I'd say that the way to approach this problem greatly depends on what you want to do and why you need the 3D structure.
What grade of precision do you need and what do you need to measure?
Molecules move all the time unless crystallized. Do you need the crystal structure or do you need a representative conformation that is often assumed in a solvent at room temperature?
If you just need to represent the molecules in 3D in a conformation that "makes sense" for small molecules, a force field based method will generally work and produce conformations that work well enough; otherwise you can try some semiempirical methods, those are quite fast and cheap as well.
DFT will allow you to predict with better precision the conformation such a molecule would assume in vacuum at 0K (unless you go through several passages to try and model something else).
A third option could be using experimentally measured crystal structures, though I don't know how comfortable it is to go finding and cleaning up 10,000 of them.
I would not use databases containing computed structures such as DrugBank as you'd have no control over the process nor the possibility to check the quality of the results.
You may obtain quite different conformations using the different methodologies. Your model may work on some molecules because they have a particular conformation and fail on others that would normally have a similar one, however also have another different one that comes out slightly favorable in the calculations. 3D QSAR is particularly complex because of this and due to the difficulties in encoding molecular information in a comparable way. In a three dimensional object it's much more difficult to look for similarities and dissimilarities.
Regarding DFT computation time, that greatly depends on the sampling method you use to search the conformational space. Performing a steepest descent/BFGS may give you results in a couple minutes when we're talking about small molecules. However that won't work when searching for a global minimum, I'd say that computing 10,000 structures using DFT and with no access to a large cluster where to parallelize the computations would take too much time.
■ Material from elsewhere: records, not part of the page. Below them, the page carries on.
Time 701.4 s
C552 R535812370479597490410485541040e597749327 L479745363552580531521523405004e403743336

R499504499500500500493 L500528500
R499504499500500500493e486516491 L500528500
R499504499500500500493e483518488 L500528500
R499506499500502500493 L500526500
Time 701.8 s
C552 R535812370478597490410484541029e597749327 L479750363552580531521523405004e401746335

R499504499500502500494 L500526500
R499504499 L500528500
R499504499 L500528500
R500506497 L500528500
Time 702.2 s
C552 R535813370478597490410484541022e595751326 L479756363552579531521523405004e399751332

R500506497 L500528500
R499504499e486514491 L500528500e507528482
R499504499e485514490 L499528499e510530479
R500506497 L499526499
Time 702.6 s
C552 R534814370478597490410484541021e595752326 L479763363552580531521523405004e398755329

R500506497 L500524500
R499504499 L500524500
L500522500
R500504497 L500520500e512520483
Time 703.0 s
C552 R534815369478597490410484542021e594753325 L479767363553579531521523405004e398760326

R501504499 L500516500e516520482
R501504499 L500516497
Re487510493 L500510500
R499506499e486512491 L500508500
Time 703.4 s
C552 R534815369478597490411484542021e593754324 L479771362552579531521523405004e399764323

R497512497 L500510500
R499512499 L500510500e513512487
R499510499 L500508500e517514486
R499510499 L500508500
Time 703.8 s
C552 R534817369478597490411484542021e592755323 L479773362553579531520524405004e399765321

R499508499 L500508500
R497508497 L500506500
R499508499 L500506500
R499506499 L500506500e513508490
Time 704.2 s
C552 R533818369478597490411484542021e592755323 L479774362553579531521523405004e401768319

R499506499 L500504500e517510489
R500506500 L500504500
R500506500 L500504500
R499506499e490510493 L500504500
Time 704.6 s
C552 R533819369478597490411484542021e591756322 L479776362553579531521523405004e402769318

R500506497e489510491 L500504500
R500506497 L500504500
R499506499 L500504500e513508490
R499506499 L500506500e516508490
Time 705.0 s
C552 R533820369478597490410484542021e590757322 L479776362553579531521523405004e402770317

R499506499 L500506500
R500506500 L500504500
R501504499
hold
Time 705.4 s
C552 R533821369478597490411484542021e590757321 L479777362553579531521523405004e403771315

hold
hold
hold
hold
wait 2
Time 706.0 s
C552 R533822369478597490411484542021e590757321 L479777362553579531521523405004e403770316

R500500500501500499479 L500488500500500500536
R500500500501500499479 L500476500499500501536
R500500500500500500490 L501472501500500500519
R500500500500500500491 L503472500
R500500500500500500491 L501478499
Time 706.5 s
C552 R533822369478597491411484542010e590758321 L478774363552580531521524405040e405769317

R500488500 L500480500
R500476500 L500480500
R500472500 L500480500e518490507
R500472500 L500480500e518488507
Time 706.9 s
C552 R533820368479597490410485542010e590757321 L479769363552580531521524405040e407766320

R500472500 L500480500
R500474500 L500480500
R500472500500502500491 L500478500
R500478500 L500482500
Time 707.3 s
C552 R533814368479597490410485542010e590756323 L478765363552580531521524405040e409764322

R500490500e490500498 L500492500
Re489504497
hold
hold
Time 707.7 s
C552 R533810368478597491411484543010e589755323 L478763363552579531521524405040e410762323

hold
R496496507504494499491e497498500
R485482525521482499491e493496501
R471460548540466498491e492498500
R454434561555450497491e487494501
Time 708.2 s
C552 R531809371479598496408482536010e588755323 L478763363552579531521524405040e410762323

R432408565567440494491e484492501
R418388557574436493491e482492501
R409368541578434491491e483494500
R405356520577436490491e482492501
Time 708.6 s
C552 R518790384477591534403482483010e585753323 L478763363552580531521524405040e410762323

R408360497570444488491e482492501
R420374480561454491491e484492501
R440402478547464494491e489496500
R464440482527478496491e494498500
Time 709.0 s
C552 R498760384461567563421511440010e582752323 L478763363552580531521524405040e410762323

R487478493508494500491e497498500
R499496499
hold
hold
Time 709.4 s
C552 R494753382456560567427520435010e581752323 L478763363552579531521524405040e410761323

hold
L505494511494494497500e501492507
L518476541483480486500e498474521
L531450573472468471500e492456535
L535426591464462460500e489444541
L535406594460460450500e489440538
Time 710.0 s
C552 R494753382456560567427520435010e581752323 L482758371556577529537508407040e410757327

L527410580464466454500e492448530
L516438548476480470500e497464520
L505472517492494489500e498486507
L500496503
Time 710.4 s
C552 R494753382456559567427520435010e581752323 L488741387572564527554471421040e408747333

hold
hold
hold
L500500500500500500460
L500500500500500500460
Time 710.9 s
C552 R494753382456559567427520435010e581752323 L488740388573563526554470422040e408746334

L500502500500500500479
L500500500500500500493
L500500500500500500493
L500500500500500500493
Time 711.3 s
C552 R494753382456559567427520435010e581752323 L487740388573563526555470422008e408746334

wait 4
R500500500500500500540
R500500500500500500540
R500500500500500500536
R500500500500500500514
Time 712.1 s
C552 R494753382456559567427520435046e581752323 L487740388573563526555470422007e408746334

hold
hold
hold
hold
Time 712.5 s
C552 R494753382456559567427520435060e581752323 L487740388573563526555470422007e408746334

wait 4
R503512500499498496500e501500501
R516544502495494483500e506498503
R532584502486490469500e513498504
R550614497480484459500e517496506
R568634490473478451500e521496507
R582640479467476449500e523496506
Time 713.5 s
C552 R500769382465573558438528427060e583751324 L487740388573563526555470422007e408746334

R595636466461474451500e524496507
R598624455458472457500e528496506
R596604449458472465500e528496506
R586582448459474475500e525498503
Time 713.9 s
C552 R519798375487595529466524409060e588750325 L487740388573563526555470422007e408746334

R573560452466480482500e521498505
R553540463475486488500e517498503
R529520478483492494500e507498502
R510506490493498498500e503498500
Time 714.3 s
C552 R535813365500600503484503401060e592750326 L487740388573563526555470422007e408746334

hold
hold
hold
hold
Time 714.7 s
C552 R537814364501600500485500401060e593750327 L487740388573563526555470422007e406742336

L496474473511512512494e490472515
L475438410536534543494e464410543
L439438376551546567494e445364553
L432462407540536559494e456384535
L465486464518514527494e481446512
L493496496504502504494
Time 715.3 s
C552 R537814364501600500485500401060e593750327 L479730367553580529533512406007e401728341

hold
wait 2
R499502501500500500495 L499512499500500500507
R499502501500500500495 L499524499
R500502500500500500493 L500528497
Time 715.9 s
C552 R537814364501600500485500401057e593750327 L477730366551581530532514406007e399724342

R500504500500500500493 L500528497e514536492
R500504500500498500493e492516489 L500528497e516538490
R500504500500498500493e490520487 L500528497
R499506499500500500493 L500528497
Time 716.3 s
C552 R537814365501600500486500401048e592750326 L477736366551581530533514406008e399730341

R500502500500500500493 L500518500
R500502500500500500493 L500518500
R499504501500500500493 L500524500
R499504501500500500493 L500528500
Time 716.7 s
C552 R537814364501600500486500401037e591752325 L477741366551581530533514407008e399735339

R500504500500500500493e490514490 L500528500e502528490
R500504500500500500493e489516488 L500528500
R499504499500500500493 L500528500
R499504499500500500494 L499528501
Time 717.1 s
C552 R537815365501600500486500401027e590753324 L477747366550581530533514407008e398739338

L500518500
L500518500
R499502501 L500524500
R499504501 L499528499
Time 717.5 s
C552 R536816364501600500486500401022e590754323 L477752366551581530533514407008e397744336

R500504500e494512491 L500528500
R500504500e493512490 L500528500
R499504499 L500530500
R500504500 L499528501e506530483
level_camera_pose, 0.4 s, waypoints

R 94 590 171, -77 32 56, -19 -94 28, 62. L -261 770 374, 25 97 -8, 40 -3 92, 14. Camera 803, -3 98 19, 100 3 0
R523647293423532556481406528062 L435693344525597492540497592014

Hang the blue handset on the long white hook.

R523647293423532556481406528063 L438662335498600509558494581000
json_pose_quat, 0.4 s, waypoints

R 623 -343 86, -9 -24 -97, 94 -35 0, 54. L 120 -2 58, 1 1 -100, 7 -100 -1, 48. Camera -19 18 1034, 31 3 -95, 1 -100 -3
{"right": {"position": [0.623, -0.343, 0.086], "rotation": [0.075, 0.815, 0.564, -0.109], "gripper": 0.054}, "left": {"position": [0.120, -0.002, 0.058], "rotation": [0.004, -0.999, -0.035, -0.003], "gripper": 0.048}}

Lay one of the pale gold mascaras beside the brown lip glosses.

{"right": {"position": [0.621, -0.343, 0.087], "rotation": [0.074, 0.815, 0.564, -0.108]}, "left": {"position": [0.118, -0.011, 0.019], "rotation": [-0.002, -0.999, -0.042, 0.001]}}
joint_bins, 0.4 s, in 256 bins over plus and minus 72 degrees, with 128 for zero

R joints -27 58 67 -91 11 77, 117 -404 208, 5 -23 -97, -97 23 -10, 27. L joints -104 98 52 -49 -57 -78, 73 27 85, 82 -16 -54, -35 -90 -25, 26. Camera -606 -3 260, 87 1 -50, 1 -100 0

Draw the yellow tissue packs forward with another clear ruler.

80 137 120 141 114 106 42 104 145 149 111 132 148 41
Since you're new to chemistry; I'd advise you to stay away from 3D QSAR for the time being. It does provide its advantages, but carries along a large quantity of complexities which can just be skimmed over when working with 2D structures.
EDIT:
I just noticed in the website you link they use models to predict the structure of a molecule as modeled by DFT. In that case you necessarily have to use DFT to obtain the structure. It appears as if they were suggesting to use the 3D structure as input to the model; but I doubt that's the case, they evidently meant that you should train a model on 3D data so that it will later be able to predict other 3D structures from the 2D information.